RFR: 8072727 - add variation of Stream.iterate() that's finite

Stefan Zobel spliterator at gmail.com
Sun Feb 14 18:15:59 UTC 2016


Hi Tagir,

this looks good. I wonder, however, if the signature should
accept a wider range of types, i.e., something like


static <T, S extends T> Stream<T> iterate(S seed, Predicate<S>
predicate, UnaryOperator<S> f)


I know that the corresponding

static <T> Stream<T> iterate(T seed, UnaryOperator<T> f)

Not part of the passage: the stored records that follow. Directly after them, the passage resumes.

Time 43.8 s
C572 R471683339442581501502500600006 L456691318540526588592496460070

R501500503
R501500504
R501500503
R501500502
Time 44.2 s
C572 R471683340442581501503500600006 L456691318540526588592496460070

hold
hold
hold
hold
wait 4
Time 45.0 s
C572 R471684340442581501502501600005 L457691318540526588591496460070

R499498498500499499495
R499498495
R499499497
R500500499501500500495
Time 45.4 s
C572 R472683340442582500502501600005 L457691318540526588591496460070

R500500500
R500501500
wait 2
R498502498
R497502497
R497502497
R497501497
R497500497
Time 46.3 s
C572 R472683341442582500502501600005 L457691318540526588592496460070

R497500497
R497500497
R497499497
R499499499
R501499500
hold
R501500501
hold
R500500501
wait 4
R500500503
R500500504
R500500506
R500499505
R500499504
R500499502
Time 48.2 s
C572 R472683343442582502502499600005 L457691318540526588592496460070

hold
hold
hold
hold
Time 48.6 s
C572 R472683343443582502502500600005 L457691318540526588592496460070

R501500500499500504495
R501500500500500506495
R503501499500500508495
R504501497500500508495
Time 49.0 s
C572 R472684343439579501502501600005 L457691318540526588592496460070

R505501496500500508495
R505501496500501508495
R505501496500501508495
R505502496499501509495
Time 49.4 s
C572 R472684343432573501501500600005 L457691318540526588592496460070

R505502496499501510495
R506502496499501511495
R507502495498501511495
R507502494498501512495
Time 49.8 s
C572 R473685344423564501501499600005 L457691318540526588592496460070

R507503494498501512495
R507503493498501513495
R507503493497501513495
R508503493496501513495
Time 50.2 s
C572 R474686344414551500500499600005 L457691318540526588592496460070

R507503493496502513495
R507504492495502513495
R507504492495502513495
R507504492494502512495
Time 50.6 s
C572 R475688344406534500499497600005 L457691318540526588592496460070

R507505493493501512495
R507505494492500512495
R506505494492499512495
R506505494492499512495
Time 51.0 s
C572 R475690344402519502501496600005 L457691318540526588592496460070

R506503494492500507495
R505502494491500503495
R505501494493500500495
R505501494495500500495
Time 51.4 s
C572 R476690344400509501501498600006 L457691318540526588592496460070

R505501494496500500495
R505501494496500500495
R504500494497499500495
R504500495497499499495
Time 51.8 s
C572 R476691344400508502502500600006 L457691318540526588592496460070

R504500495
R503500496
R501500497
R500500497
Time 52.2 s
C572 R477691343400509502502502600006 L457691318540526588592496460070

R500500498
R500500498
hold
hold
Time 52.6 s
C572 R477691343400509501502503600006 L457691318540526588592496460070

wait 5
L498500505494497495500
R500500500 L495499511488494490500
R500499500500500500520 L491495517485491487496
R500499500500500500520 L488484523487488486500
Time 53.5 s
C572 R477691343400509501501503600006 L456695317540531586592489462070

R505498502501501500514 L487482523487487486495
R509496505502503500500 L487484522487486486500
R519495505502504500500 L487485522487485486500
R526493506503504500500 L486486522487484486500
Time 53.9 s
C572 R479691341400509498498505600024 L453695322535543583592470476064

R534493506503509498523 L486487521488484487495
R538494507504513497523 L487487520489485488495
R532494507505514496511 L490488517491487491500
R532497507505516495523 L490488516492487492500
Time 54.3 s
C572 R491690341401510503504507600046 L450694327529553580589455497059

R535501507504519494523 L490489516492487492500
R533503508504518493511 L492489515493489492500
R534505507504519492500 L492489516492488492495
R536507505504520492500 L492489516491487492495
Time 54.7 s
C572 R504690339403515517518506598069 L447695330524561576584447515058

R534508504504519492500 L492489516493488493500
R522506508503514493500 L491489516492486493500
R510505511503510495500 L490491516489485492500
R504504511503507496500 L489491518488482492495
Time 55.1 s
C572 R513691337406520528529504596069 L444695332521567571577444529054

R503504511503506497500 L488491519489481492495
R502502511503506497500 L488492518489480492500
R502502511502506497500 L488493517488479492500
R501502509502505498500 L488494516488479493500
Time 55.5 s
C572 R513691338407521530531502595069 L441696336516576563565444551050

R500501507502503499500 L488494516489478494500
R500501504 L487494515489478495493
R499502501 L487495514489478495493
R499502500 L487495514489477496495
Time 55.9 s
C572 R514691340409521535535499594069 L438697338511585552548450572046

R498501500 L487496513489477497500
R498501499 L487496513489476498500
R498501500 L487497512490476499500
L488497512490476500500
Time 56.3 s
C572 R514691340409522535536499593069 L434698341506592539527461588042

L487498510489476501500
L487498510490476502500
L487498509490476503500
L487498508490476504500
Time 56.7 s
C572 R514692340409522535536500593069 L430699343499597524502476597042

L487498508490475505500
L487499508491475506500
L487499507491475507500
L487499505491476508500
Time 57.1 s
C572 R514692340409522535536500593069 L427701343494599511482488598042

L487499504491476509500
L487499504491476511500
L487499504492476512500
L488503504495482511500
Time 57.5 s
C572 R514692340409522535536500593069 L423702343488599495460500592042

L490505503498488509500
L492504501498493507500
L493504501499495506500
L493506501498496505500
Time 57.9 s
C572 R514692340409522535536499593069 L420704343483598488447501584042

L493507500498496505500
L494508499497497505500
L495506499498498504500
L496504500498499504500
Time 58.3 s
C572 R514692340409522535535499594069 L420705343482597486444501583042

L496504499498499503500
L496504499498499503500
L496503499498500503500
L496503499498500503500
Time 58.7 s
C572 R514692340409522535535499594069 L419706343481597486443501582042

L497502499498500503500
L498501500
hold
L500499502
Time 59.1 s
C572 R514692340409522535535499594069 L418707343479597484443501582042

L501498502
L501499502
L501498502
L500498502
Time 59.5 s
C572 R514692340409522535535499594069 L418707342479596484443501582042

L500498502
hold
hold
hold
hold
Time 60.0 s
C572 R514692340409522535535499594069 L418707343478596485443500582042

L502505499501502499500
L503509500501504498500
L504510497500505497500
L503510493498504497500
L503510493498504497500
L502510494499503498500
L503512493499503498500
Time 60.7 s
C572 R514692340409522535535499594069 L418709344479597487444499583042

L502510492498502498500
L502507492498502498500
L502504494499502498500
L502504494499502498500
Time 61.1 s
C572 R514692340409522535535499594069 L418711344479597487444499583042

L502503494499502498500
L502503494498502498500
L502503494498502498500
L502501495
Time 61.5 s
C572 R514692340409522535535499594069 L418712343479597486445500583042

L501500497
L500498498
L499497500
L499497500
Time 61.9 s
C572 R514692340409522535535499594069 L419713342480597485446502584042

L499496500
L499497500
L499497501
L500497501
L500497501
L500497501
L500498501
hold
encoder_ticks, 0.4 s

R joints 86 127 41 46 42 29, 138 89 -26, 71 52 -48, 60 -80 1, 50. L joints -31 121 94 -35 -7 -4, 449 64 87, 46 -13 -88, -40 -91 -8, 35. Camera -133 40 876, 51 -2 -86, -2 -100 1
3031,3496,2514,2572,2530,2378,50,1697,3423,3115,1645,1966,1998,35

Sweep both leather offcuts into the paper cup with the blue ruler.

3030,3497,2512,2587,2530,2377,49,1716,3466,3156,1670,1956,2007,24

is less general than that, but I don't know whether this is
the outcome of a thoughtful decision or just an oversight.

What do you think?


Regards,
Stefan


2016-02-14 15:53 GMT+01:00 Tagir F. Valeev <amaembo at gmail.com>:
> Hello!
>
> I wanted to work on foldLeft, but Brian asked me to take this issue
> instead. So here's webrev:
> http://cr.openjdk.java.net/~tvaleev/webrev/8072727/r1/
>
> I don't like iterator-based Stream source implementations, so I made
> them AbstractSpliterator-based. I also implemented manually
> forEachRemaining as, I believe, this improves the performance in
> non-short-circuiting cases.
>
> I also decided to keep two flags (started and finished) to track the
> state. Currently existing implementation of infinite iterate() does
> not use started flag, but instead reads one element ahead for
> primitive streams. This seems wrong to me and may even lead to
> unexpected exceptions (*). I could get rid of "started" flag for
> Stream.iterate() using Streams.NONE, but this would make object
> implementation different from primitive implementations. It would also
> be possible to keep single three-state variable (byte or int,
> NOT_STARTED, STARTED, FINISHED), but I doubt that this would improve
> the performance or footprint. Having two flags looks more readable to
> me.
>
> Currently existing two-arg iterate methods can now be expressed as a
> partial case of the new method:
>
> public static<T> Stream<T> iterate(final T seed, final UnaryOperator<T> f) {
>     return iterate(seed, x -> true, f);
> }
> (same for primitive streams). I may do this if you think it's
> reasonable.
>
> I created new test class and added new iterate sources to existing
> data providers.
>
> Please review and sponsor!
>
> With best regards,
> Tagir Valeev.
>
> (*) Consider the following code:
>
> int[] data = {1,2,3,4,-1};
> IntStream.iterate(0, x -> data[x])
>          .takeWhile(x -> x >= 0)
>          .forEach(System.out::println);
>
> Currently this unexpectedly throws an AIOOBE, because
> IntStream.iterate unnecessarily tries to read one element ahead.